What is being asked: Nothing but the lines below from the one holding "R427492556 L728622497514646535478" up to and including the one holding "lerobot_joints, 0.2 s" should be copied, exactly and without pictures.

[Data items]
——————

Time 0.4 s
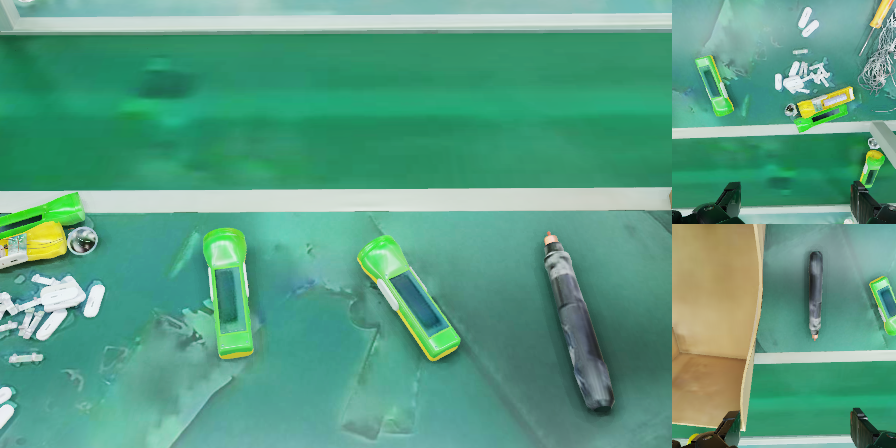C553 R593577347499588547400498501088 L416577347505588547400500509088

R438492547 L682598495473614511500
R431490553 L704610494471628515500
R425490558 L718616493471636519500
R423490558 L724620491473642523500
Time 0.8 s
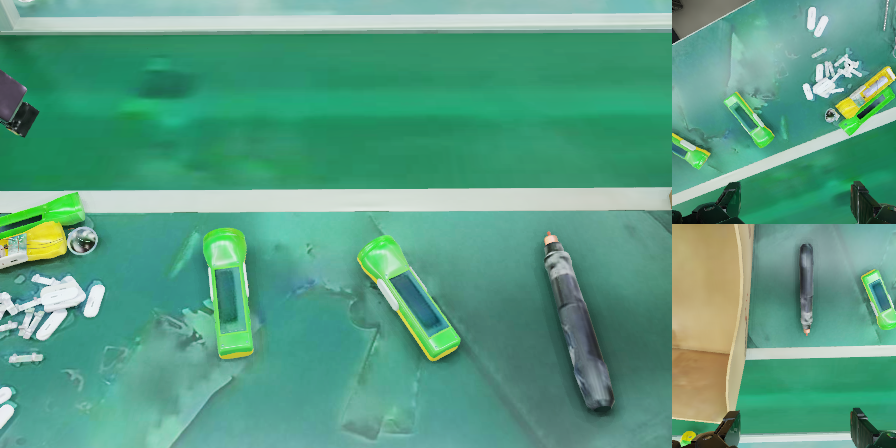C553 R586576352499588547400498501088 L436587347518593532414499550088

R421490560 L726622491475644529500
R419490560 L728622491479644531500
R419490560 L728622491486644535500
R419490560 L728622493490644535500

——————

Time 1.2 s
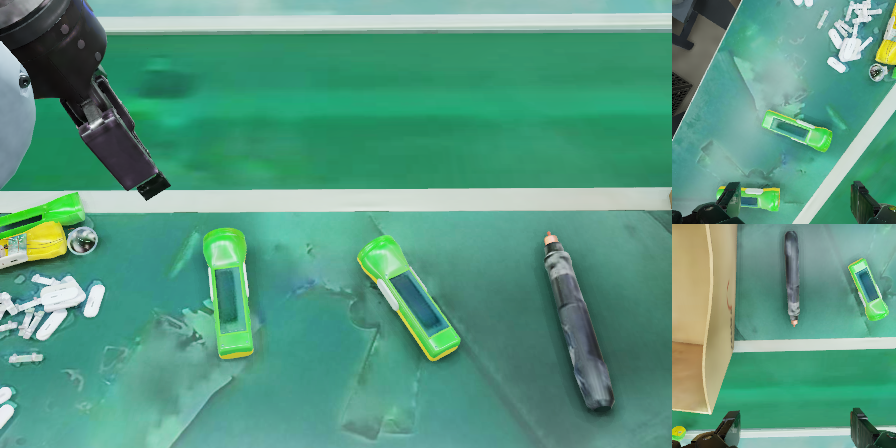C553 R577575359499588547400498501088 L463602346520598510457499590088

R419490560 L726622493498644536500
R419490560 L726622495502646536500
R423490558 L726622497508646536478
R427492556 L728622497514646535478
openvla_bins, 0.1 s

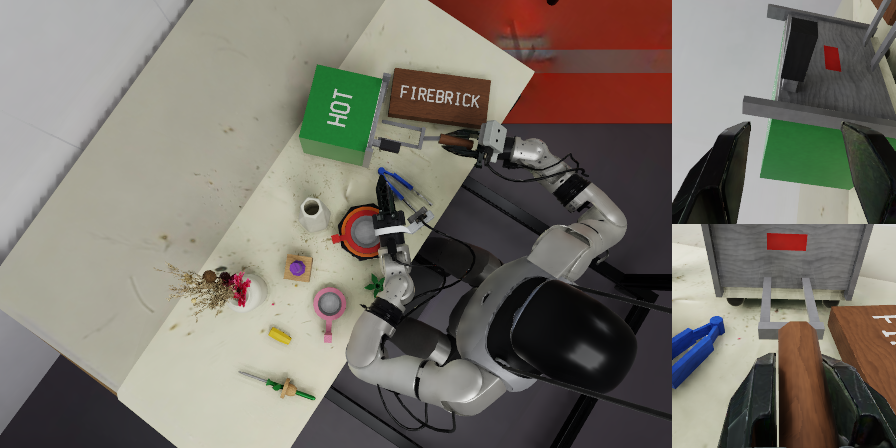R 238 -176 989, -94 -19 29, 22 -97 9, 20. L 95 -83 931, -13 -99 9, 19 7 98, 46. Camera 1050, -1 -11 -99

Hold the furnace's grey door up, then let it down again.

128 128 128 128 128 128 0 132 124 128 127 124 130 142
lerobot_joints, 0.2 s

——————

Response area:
R427492556 L728622497514646535478
openvla_bins, 0.1 s

R 238 -176 989, -94 -19 29, 22 -97 9, 20. L 95 -83 931, -13 -99 9, 19 7 98, 46. Camera 1050, -1 -11 -99

Hold the furnace's grey door up, then let it down again.

128 128 128 128 128 128 0 132 124 128 127 124 130 142
lerobot_joints, 0.2 s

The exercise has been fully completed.